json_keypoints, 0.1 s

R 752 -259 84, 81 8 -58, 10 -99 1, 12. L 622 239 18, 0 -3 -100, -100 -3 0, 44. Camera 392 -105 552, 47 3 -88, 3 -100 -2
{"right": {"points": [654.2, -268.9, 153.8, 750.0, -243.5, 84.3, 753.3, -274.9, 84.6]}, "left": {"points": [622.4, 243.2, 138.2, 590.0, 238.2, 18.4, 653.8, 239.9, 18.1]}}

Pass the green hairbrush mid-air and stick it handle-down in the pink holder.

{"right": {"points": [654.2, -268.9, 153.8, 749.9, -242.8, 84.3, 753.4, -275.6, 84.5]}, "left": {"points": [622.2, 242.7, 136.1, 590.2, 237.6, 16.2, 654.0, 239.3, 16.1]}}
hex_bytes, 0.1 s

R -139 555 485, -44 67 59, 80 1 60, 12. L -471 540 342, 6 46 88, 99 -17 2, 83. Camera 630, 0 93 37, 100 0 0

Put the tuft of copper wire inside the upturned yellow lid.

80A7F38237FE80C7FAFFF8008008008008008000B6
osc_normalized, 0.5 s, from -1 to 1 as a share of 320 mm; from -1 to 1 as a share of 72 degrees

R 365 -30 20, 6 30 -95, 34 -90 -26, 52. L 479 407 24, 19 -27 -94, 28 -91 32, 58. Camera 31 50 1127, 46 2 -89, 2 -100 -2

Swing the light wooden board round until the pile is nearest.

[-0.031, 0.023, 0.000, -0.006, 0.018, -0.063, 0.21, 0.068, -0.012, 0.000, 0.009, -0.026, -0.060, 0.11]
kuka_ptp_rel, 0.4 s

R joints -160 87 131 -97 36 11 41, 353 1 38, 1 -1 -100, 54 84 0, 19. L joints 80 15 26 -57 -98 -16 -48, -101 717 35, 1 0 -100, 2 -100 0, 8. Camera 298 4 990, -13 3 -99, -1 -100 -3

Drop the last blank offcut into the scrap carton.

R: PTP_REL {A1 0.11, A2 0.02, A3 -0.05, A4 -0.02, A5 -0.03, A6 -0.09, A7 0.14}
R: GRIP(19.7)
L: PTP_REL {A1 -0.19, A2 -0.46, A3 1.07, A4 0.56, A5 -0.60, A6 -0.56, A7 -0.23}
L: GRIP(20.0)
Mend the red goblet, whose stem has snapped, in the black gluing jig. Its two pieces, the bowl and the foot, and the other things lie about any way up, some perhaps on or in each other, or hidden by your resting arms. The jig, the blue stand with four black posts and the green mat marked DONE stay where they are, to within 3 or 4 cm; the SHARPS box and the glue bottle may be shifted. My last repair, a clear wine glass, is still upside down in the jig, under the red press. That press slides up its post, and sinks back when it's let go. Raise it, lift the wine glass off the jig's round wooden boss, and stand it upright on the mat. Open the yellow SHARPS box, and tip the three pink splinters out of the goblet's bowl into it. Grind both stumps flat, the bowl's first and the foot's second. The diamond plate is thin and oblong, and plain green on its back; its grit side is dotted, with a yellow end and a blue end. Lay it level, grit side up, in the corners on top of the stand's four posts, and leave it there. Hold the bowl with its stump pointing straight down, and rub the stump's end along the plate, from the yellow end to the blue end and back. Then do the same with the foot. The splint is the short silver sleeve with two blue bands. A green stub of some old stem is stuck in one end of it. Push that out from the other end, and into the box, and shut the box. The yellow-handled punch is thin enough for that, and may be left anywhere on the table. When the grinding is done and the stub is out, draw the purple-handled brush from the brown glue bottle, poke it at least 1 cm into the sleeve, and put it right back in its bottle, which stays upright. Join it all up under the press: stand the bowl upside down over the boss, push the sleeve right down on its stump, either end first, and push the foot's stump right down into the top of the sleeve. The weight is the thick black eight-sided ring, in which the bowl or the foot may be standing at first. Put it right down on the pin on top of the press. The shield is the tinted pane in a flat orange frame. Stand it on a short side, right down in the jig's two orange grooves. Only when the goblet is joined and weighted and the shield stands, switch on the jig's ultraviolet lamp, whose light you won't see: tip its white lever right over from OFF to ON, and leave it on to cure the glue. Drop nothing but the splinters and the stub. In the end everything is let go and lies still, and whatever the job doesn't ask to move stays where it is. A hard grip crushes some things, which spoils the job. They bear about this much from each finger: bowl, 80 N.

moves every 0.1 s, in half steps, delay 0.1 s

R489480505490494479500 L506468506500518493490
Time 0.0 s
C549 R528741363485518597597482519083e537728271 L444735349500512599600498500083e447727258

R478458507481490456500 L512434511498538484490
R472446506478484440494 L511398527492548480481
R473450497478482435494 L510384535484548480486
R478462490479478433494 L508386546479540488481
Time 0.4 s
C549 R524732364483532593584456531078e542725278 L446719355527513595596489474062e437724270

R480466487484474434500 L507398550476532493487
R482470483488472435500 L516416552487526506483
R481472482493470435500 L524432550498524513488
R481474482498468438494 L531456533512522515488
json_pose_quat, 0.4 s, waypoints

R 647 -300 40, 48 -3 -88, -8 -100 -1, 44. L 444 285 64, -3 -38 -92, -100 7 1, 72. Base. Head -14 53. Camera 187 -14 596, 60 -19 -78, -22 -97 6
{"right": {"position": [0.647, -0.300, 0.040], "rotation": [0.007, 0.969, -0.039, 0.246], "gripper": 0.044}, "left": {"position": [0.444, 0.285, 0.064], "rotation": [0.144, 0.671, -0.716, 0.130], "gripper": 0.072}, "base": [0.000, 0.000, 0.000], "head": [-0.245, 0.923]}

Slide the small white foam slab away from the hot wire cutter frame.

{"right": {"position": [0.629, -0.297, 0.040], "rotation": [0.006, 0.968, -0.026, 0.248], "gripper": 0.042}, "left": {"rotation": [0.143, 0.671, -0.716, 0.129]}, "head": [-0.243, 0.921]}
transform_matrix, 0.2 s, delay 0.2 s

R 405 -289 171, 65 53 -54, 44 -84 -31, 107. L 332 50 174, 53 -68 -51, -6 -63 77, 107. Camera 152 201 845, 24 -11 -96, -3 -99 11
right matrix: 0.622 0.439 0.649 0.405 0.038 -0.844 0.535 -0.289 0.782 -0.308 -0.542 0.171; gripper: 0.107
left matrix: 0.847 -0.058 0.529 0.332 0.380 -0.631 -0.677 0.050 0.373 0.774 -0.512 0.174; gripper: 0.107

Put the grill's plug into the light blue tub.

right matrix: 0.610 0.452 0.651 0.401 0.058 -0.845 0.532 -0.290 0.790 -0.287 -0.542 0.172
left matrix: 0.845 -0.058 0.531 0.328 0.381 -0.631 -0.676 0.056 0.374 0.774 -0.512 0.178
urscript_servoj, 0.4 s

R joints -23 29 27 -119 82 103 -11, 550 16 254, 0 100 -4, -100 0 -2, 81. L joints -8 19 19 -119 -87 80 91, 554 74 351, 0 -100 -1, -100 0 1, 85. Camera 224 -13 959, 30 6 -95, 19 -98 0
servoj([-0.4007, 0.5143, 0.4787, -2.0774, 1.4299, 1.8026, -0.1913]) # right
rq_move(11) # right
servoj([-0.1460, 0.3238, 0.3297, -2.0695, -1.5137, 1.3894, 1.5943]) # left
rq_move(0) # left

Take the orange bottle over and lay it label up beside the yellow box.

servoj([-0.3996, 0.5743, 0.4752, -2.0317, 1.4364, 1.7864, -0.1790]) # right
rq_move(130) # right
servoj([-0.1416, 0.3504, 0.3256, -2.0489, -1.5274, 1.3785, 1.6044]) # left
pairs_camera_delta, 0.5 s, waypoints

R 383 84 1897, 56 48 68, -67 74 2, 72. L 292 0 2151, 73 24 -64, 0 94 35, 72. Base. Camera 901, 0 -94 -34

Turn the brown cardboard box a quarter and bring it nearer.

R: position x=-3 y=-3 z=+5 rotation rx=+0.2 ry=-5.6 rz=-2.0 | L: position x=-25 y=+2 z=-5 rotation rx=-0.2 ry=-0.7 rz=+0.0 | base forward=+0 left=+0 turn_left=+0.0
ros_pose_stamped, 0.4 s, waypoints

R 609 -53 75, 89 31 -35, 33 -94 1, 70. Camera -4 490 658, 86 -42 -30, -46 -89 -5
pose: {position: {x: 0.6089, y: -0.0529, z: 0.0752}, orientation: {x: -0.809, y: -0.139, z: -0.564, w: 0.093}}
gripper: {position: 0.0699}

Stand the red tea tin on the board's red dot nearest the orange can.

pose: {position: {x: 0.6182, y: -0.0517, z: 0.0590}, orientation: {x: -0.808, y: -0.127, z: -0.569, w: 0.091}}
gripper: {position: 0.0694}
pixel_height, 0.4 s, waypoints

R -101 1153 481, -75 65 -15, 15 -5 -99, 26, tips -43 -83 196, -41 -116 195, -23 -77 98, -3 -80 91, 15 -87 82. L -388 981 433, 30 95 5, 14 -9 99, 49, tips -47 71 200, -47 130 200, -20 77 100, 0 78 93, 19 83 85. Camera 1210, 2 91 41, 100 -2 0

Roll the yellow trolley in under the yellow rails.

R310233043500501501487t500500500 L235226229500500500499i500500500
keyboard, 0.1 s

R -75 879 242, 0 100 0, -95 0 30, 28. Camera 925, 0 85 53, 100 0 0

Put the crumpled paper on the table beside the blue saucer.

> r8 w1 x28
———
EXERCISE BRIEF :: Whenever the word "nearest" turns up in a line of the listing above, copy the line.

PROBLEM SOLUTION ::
Swing the light wooden board round until the pile is nearest.
Stand the red tea tin on the board's red dot nearest the orange can.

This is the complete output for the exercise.